Depois de largar o dito vício podes escolher desfrutar do que era um vício quando te apetecer, não por compulsão ou necessidade, e sem medo de seres impelido de novo para o hábito. Porque haverias de ser? É essa a tua escolha?

Escolhe e deixa que aconteça por si mesmo, porque escolheste, sem mais lutas contra… Coopera com a tua vontade real, sem lutar mais contra o que defines não sê-lo. Confia na tua capacidade natural, intrínseca e inata de largar o dito vício naturalmente – sem esforço.

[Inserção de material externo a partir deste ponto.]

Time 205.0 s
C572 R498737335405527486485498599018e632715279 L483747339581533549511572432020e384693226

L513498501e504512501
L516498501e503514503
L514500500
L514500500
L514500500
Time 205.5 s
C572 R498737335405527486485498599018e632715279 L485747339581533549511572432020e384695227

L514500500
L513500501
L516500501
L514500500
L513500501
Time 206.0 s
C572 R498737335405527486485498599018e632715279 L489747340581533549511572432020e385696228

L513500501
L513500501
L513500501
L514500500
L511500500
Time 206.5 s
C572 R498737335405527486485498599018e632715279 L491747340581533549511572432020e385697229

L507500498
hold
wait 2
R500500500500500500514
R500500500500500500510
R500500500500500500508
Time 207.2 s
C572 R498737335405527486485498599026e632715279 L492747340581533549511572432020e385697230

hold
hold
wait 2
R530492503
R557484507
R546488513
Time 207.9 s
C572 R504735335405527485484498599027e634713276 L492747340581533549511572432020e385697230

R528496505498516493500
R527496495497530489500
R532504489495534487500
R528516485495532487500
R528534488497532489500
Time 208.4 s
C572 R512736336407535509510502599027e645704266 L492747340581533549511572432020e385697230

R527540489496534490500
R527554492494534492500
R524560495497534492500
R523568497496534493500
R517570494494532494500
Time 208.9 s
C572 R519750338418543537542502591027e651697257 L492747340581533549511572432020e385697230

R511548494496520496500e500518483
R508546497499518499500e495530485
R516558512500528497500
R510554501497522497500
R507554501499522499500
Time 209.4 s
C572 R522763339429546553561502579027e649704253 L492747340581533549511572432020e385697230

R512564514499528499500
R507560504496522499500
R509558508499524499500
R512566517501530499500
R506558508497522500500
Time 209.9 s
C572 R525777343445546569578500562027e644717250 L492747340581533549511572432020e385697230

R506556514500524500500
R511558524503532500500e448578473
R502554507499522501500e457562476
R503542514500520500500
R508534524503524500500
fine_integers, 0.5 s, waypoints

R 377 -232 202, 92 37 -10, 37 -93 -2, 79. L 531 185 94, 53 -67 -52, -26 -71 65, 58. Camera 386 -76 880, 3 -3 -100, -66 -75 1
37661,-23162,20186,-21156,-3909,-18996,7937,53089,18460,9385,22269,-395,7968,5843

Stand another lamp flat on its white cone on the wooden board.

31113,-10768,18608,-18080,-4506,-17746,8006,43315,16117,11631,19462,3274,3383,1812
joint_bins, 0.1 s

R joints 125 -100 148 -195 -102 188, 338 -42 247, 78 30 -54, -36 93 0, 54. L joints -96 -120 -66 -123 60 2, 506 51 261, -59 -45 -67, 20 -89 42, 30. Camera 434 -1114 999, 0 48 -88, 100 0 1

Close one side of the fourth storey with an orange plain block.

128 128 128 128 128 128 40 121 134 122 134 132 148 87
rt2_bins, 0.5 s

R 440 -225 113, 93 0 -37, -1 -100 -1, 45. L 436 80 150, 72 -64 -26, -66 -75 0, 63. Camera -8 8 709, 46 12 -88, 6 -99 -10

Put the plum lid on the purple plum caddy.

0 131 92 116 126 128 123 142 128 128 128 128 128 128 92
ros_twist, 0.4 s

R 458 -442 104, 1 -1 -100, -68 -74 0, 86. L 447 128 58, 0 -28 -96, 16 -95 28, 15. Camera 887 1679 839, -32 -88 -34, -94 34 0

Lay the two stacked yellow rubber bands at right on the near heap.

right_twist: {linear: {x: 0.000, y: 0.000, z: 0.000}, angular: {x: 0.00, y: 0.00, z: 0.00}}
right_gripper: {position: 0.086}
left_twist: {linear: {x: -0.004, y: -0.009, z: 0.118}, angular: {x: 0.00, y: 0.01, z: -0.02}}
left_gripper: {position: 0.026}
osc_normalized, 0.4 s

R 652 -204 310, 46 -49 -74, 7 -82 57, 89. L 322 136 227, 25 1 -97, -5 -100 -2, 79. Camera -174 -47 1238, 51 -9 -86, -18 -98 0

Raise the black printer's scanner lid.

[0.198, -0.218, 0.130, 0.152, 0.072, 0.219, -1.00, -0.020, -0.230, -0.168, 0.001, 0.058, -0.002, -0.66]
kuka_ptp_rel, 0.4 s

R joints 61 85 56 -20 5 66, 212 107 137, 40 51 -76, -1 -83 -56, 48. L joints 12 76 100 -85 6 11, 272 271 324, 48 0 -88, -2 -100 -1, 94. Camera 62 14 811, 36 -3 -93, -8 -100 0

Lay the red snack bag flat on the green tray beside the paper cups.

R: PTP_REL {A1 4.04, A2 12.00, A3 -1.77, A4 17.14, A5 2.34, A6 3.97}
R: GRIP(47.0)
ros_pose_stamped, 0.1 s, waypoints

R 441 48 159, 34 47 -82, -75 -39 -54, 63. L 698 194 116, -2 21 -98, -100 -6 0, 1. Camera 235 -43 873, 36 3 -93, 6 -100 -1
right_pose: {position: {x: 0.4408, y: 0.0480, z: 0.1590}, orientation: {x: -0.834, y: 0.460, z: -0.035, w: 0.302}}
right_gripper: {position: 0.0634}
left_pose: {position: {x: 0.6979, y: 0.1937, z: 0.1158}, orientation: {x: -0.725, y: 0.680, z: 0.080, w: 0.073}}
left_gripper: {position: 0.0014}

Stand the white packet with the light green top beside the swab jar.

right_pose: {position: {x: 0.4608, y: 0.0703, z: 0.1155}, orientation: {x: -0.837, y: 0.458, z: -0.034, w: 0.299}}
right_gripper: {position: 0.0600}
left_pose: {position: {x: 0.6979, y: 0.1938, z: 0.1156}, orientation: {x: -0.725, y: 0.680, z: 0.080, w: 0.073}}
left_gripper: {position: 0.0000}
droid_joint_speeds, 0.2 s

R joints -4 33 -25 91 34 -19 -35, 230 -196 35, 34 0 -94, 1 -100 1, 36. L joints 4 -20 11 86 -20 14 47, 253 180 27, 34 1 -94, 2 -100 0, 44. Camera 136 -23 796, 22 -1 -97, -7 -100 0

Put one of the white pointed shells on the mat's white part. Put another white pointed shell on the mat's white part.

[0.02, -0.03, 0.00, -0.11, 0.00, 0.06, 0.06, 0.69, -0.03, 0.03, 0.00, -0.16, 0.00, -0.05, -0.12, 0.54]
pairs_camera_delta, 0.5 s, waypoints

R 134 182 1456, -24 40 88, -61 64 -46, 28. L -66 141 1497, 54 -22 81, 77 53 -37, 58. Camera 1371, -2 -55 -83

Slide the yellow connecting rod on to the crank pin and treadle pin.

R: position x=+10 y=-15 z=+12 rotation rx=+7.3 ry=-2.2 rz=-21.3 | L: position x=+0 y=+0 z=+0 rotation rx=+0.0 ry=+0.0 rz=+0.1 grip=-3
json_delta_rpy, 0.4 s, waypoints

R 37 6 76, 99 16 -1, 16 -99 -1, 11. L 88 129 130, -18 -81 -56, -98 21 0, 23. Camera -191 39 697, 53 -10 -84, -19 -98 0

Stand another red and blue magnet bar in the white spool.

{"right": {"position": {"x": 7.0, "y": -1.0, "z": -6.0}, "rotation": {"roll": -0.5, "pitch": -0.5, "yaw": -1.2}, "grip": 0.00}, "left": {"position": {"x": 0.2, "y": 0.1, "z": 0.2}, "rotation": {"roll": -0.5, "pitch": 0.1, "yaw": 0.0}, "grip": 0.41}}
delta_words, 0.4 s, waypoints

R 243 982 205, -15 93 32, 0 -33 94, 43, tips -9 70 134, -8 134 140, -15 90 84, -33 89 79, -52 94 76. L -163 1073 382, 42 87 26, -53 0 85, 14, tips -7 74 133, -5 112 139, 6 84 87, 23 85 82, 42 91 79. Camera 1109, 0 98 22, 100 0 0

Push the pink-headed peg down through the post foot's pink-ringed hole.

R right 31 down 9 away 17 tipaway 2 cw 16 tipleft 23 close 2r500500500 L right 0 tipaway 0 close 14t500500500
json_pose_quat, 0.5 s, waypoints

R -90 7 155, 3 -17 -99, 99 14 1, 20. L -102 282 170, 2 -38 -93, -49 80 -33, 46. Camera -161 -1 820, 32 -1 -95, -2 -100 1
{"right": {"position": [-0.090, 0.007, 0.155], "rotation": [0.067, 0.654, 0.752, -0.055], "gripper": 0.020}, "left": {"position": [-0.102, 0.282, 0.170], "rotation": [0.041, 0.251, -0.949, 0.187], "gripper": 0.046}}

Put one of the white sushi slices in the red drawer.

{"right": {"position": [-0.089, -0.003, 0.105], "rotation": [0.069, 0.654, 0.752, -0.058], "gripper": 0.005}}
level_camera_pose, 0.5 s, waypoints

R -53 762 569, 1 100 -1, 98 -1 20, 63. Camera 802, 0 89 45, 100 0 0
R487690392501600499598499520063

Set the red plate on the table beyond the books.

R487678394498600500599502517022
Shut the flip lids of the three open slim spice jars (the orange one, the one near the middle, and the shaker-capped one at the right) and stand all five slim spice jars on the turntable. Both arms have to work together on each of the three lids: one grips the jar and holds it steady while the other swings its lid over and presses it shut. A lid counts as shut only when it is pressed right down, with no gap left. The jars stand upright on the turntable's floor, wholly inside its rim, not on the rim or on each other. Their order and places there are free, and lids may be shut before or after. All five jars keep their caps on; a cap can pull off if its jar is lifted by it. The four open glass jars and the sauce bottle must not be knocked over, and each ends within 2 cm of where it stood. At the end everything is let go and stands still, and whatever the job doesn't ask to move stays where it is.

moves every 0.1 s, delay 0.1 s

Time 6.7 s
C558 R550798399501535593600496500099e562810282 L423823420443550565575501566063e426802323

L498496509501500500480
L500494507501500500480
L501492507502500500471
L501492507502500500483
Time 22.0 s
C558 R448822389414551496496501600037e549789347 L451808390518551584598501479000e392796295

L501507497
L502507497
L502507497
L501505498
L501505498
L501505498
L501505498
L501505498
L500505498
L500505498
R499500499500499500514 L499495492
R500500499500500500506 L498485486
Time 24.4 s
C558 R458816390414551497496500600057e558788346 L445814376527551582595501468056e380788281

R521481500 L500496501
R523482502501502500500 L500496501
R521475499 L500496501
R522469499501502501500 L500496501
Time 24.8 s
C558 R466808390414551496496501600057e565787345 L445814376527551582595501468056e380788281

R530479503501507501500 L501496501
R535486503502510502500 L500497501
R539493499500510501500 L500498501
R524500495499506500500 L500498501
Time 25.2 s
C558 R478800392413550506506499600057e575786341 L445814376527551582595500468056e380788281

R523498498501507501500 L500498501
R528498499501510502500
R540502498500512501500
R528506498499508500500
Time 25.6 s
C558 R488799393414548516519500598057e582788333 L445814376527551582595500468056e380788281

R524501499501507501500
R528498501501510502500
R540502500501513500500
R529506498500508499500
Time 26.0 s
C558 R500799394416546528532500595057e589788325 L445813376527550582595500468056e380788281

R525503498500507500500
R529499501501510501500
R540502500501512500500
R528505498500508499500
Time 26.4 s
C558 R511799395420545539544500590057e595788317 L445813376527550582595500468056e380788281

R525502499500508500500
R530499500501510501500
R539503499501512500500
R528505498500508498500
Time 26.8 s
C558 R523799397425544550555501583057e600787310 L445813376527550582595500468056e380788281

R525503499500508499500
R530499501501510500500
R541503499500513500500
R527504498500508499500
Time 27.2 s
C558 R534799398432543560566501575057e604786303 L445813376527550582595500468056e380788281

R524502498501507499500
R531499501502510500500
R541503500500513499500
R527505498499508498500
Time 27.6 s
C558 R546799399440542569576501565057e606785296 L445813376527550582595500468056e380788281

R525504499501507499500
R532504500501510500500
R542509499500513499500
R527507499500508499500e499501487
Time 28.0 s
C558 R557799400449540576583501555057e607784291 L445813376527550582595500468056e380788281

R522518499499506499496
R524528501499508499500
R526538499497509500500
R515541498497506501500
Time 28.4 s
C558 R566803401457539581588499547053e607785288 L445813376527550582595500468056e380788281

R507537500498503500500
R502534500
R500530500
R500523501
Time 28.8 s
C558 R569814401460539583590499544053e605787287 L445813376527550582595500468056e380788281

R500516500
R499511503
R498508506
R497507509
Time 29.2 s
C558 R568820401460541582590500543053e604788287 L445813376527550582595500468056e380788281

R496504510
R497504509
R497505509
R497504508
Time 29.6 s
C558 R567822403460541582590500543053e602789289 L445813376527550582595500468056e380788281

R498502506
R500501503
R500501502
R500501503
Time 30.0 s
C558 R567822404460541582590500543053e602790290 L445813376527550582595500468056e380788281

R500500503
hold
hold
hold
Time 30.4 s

Não podes ser mais pequeno que tu mesmo!!! Aliás, o que mete medo é mesmo a tua grandeza porque esse espaço todo que fica vago, esse tempo todo é energia disponível para a tua consciência expandida e ela é muuuuuuuuuuito ampla, muito mesmo. E puft! O jogo da pequenez desaparece J


Exercícios de Reflexão:

Quais são os teus vícios / hábitos compulsivos? Procura responder sem pensar, permite que te ocorram as respostas.


Que propósitos servem?


Ainda precisas do/s teu/s hábito/s compulsivos? Essas experiências ainda te preenchem/satisfazem de alguma forma produtiva?


Se os removeres da tua vida, assusta-te teres assim tanto espaço vago, tanto tempo livre, tanto dinheiro disponível?


Quais são as tuas crenças sobre a simplicidade?


O que é que escolhes para ti a partir deste momento?